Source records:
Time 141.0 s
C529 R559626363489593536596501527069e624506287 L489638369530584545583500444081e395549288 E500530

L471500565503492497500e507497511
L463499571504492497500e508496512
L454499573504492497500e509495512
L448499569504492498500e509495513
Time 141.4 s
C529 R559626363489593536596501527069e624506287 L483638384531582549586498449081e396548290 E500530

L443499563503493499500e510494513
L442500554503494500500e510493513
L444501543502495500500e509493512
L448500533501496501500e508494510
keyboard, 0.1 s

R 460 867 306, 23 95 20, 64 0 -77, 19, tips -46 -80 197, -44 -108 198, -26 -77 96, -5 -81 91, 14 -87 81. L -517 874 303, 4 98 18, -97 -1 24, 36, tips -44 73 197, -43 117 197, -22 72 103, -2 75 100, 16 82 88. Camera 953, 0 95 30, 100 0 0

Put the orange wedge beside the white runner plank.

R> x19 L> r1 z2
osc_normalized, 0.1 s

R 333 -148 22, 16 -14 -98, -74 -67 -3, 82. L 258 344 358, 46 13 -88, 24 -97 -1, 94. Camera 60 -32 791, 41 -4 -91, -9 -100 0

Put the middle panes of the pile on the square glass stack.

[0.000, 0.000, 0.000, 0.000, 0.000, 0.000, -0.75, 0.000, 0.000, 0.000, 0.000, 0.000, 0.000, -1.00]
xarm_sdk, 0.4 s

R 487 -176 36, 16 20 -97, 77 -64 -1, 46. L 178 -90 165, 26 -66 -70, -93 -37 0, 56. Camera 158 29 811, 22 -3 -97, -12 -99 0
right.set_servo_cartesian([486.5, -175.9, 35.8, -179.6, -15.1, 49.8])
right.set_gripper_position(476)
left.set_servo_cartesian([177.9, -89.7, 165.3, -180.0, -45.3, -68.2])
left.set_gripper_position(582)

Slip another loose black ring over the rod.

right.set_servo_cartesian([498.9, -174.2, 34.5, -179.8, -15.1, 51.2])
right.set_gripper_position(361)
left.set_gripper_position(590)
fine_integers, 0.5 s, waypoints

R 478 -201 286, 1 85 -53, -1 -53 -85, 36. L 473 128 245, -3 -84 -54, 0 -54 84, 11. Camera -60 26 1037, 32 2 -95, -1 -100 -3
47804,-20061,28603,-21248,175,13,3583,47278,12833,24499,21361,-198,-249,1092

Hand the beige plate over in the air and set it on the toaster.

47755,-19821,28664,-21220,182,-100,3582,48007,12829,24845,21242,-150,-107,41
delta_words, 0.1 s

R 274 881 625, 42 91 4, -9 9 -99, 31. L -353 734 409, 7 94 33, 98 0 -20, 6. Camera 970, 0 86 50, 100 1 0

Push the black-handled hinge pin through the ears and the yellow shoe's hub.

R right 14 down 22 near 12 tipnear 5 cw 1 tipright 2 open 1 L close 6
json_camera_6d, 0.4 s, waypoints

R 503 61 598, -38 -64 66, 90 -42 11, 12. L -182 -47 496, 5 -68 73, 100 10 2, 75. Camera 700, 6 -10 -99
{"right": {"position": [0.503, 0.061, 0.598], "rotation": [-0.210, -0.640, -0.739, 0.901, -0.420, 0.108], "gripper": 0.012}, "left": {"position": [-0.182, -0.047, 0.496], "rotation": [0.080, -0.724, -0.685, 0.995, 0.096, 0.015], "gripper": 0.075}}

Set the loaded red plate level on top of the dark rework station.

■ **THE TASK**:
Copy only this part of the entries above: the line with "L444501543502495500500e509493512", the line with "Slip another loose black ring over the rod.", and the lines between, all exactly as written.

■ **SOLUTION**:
L444501543502495500500e509493512
L448500533501496501500e508494510
keyboard, 0.1 s

R 460 867 306, 23 95 20, 64 0 -77, 19, tips -46 -80 197, -44 -108 198, -26 -77 96, -5 -81 91, 14 -87 81. L -517 874 303, 4 98 18, -97 -1 24, 36, tips -44 73 197, -43 117 197, -22 72 103, -2 75 100, 16 82 88. Camera 953, 0 95 30, 100 0 0

Put the orange wedge beside the white runner plank.

R> x19 L> r1 z2
osc_normalized, 0.1 s

R 333 -148 22, 16 -14 -98, -74 -67 -3, 82. L 258 344 358, 46 13 -88, 24 -97 -1, 94. Camera 60 -32 791, 41 -4 -91, -9 -100 0

Put the middle panes of the pile on the square glass stack.

[0.000, 0.000, 0.000, 0.000, 0.000, 0.000, -0.75, 0.000, 0.000, 0.000, 0.000, 0.000, 0.000, -1.00]
xarm_sdk, 0.4 s

R 487 -176 36, 16 20 -97, 77 -64 -1, 46. L 178 -90 165, 26 -66 -70, -93 -37 0, 56. Camera 158 29 811, 22 -3 -97, -12 -99 0
right.set_servo_cartesian([486.5, -175.9, 35.8, -179.6, -15.1, 49.8])
right.set_gripper_position(476)
left.set_servo_cartesian([177.9, -89.7, 165.3, -180.0, -45.3, -68.2])
left.set_gripper_position(582)

Slip another loose black ring over the rod.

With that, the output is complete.